The Verdict: Quality Company at Wrong Price Point
Score: 44/100
For Fresh Investors: Avoid initiating positions at current levels given expensive valuation (PEG 2.52x), deteriorating margins, and mildly bearish technical trend. Better entry opportunities likely emerge below ₹2,200-2,250 or upon evidence of sustained margin recovery.
For Existing Holders: Consider reducing exposure on rallies towards ₹2,600-2,700 resistance zone. The dramatic promoter stake reduction, sequential profit decline despite revenue growth, and expensive valuation create an unfavourable risk-reward equation. Maintain positions only if conviction exists in multi-quarter margin recovery story.
Fair Value Estimate: ₹2,150-2,250 (12-15% downside from current levels), based on 22-23x P/E applied to normalised earnings and sector median valuation multiples.
Mphasis remains a fundamentally sound business with debt-free balance sheet, healthy ROE, and strong institutional backing, but the combination of margin compression, expensive valuation, promoter stake reduction, and weak technical setup creates multiple headwinds for near-term performance. The investment thesis improves materially only upon evidence of sustainable margin recovery or significant valuation correction that better reflects the company's moderate growth profile and cyclical margin pressures.

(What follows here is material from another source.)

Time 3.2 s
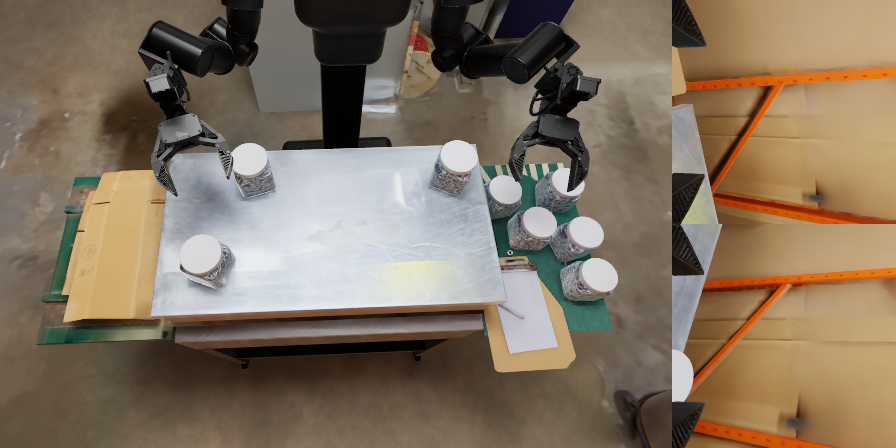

Note- ROCE= (EBIT - Other income)/(Capital Employed - Cash - Current Investments)
⚠️ Investment Disclaimer
This article is for educational and informational purposes only and should not be construed as financial advice. Investors should conduct their own due diligence, consider their risk tolerance and investment objectives, and consult with a qualified financial advisor before making any investment decisions.